The goal is to build a scalable framework for predictive maintenance that enables engineers to prioritize repairs, schedule maintenance proactively, and extend asset life. By uncovering the underlying patterns in sensor data and validating models on realistic test sets, the study contributes to the broader goal of intelligent asset management in industrial ecosystems.
LITERATURE REVIEW
Predictive maintenance has gained significant traction across manufacturing, aerospace, and energy sectors as a proactive strategy for equipment health management. Numerous studies emphasize the value of forecasting Remaining Useful Life (RUL) by analyzing sensor-based time-series data.
Early approaches relied on statistical techniques and reliability theory to model wear and failure, such as Weibull analysis and condition-based thresholding. However, these methods struggled with the complexity and volume of modern sensor data.
The introduction of machine learning (ML) marked a shift in predictive maintenance. Random Forests and Gradient Boosting Machines proved effective in handling tabular sensor readings and ranking feature importance (Zhao et al., 2017). These models, while interpretable and fast, lacked the ability to model temporal dependencies, a critical aspect of equipment degradation.
Consequently, deep learning became the focal point in recent literature. Long Short-Term Memory (LSTM) networks are widely adopted due to their capacity to capture long-range dependencies in multivariate sequences (Shao et al., 2020). Enhancements such as Bidirectional LSTMs, GRUs, and Attention mechanisms have demonstrated improvements in RUL prediction by amplifying the model’s sensitivity to directional trends and anomaly signals.
Other works explore hybrid architectures, like CNN-LSTM models, to extract localized patterns before learning sequential dynamics. These models are particularly useful in vibration signal processing and frequency-domain analysis, often leveraging FFT-transformed inputs.
Datasets such as CMAPSS, released by NASA, are extensively used for benchmarking. Researchers employ feature engineering techniques — rolling statistics, frequency components, sensor fusion — to transform raw measurements into meaningful predictive indicators. Ensemble methods and cross-validation strategies are frequently applied to assess model robustness and generalization.
Despite algorithmic advances, challenges remain in handling variable operational settings, imbalanced failure distributions, and real-time deployment at scale. Recent research trends point toward self-supervised learning, transfer learning across equipment types, and reinforcement learning for maintenance scheduling.
Overall, literature reflects a steady evolution from basic rule-based triggers to intelligent, data-driven frameworks that can anticipate equipment failures with high precision and adaptability.
METHODOLOGY
DATA COLLECTION AND PREPARATION
Sensor data was sourced from publicly available predictive maintenance datasets, including the CMAPSS dataset developed by NASA and other benchmark industrial repositories. These datasets comprise multi-sensor time-series recordings for various engine units over operational cycles, capturing parameters such as temperature, pressure, vibration, and flow rates.
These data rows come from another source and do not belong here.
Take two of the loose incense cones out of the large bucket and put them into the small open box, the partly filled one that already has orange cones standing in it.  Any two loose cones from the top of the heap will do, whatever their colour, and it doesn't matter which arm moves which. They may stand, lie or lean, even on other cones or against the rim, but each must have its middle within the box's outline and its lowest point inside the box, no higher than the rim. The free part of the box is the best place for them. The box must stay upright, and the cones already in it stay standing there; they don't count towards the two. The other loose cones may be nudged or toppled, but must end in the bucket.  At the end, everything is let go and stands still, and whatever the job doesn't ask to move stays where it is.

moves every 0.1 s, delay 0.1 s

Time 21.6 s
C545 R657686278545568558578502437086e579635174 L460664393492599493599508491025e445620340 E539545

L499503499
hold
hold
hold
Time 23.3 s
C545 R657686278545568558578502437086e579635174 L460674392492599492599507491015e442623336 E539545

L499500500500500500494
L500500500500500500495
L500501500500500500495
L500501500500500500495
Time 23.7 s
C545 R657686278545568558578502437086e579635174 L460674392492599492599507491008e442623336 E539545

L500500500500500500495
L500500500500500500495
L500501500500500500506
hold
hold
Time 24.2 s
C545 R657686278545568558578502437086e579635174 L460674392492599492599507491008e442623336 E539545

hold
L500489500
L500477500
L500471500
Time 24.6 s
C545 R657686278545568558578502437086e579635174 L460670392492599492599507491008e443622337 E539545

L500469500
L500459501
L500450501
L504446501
To streamline the analysis and ensure relevance to real-world industrial scenarios, we focused specifically on units with complete life-cycle histories, enabling precise calculation of Remaining Useful Life (RUL). Data augmentation involved integrating failure labels and matching metadata across multiple files, such as condition settings and component specifications.
Raw data underwent a rigorous preparation process:
- Null value handling: No missing readings were tolerated for time-series integrity.
- Rolling statistics: Applied moving averages, standard deviations, and windowed max/min calculations to highlight temporal degradation behavior.
- Frequency domain transformations: Used Fast Fourier Transform (FFT) to extract dominant vibration signatures and uncover hidden failure patterns.
- Data fusion: Sensor readings were synchronized by engine cycle to maintain coherence and facilitate sequence-based modeling.
- Normalization: Feature scaling was applied using Min Max or Standard Scaler to ensure compatibility across sensors.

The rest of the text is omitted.